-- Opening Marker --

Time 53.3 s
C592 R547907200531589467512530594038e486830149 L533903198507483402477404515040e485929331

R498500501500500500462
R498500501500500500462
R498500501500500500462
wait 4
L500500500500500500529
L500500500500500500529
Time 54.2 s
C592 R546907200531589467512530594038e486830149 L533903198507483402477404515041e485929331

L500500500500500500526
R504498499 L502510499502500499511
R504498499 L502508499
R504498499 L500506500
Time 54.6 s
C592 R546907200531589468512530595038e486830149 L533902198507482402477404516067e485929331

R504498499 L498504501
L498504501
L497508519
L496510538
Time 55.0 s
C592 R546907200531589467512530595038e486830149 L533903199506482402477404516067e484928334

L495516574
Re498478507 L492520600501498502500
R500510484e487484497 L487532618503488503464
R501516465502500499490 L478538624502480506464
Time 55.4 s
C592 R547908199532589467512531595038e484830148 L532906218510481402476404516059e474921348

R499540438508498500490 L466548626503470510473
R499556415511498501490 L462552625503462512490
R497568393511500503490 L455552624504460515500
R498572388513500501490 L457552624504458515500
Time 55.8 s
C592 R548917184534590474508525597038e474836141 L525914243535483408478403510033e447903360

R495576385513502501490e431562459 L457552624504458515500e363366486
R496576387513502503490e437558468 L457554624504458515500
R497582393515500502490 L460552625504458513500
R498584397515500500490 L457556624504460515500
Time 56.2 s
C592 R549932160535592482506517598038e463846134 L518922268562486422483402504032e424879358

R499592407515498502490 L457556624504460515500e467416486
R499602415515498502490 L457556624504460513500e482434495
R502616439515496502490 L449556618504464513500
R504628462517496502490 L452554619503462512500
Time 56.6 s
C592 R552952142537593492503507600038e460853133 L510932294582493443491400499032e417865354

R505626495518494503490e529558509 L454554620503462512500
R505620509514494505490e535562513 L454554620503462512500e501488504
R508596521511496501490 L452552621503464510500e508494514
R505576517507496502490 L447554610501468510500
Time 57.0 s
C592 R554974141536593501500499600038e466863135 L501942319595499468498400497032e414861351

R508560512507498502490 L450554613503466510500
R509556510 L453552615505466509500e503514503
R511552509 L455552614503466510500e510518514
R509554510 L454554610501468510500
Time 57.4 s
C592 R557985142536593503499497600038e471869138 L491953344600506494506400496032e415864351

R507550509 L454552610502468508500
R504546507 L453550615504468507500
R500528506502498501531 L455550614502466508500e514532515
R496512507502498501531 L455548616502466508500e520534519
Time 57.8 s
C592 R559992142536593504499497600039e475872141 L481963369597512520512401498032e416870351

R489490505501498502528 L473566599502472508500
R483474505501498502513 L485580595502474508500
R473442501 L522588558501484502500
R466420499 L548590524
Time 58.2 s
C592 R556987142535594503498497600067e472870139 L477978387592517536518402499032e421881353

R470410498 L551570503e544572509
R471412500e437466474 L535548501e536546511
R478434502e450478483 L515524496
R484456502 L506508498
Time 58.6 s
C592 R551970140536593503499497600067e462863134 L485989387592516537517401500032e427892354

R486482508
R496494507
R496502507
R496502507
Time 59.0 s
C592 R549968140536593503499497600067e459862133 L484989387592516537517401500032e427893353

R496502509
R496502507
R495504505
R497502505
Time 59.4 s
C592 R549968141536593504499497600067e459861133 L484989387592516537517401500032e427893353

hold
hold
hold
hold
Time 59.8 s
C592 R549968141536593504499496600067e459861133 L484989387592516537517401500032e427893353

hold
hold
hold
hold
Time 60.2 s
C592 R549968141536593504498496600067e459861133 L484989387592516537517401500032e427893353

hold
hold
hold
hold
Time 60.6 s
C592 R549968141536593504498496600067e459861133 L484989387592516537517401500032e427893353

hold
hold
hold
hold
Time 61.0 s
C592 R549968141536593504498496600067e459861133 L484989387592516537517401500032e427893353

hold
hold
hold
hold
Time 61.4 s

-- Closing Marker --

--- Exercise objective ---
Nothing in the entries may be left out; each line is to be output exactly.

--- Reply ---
Time 53.3 s
C592 R547907200531589467512530594038e486830149 L533903198507483402477404515040e485929331

R498500501500500500462
R498500501500500500462
R498500501500500500462
wait 4
L500500500500500500529
L500500500500500500529
Time 54.2 s
C592 R546907200531589467512530594038e486830149 L533903198507483402477404515041e485929331

L500500500500500500526
R504498499 L502510499502500499511
R504498499 L502508499
R504498499 L500506500
Time 54.6 s
C592 R546907200531589468512530595038e486830149 L533902198507482402477404516067e485929331

R504498499 L498504501
L498504501
L497508519
L496510538
Time 55.0 s
C592 R546907200531589467512530595038e486830149 L533903199506482402477404516067e484928334

L495516574
Re498478507 L492520600501498502500
R500510484e487484497 L487532618503488503464
R501516465502500499490 L478538624502480506464
Time 55.4 s
C592 R547908199532589467512531595038e484830148 L532906218510481402476404516059e474921348

R499540438508498500490 L466548626503470510473
R499556415511498501490 L462552625503462512490
R497568393511500503490 L455552624504460515500
R498572388513500501490 L457552624504458515500
Time 55.8 s
C592 R548917184534590474508525597038e474836141 L525914243535483408478403510033e447903360

R495576385513502501490e431562459 L457552624504458515500e363366486
R496576387513502503490e437558468 L457554624504458515500
R497582393515500502490 L460552625504458513500
R498584397515500500490 L457556624504460515500
Time 56.2 s
C592 R549932160535592482506517598038e463846134 L518922268562486422483402504032e424879358

R499592407515498502490 L457556624504460515500e467416486
R499602415515498502490 L457556624504460513500e482434495
R502616439515496502490 L449556618504464513500
R504628462517496502490 L452554619503462512500
Time 56.6 s
C592 R552952142537593492503507600038e460853133 L510932294582493443491400499032e417865354

R505626495518494503490e529558509 L454554620503462512500
R505620509514494505490e535562513 L454554620503462512500e501488504
R508596521511496501490 L452552621503464510500e508494514
R505576517507496502490 L447554610501468510500
Time 57.0 s
C592 R554974141536593501500499600038e466863135 L501942319595499468498400497032e414861351

R508560512507498502490 L450554613503466510500
R509556510 L453552615505466509500e503514503
R511552509 L455552614503466510500e510518514
R509554510 L454554610501468510500
Time 57.4 s
C592 R557985142536593503499497600038e471869138 L491953344600506494506400496032e415864351

R507550509 L454552610502468508500
R504546507 L453550615504468507500
R500528506502498501531 L455550614502466508500e514532515
R496512507502498501531 L455548616502466508500e520534519
Time 57.8 s
C592 R559992142536593504499497600039e475872141 L481963369597512520512401498032e416870351

R489490505501498502528 L473566599502472508500
R483474505501498502513 L485580595502474508500
R473442501 L522588558501484502500
R466420499 L548590524
Time 58.2 s
C592 R556987142535594503498497600067e472870139 L477978387592517536518402499032e421881353

R470410498 L551570503e544572509
R471412500e437466474 L535548501e536546511
R478434502e450478483 L515524496
R484456502 L506508498
Time 58.6 s
C592 R551970140536593503499497600067e462863134 L485989387592516537517401500032e427892354

R486482508
R496494507
R496502507
R496502507
Time 59.0 s
C592 R549968140536593503499497600067e459862133 L484989387592516537517401500032e427893353

R496502509
R496502507
R495504505
R497502505
Time 59.4 s
C592 R549968141536593504499497600067e459861133 L484989387592516537517401500032e427893353

hold
hold
hold
hold
Time 59.8 s
C592 R549968141536593504499496600067e459861133 L484989387592516537517401500032e427893353

hold
hold
hold
hold
Time 60.2 s
C592 R549968141536593504498496600067e459861133 L484989387592516537517401500032e427893353

hold
hold
hold
hold
Time 60.6 s
C592 R549968141536593504498496600067e459861133 L484989387592516537517401500032e427893353

hold
hold
hold
hold
Time 61.0 s
C592 R549968141536593504498496600067e459861133 L484989387592516537517401500032e427893353

hold
hold
hold
hold
Time 61.4 s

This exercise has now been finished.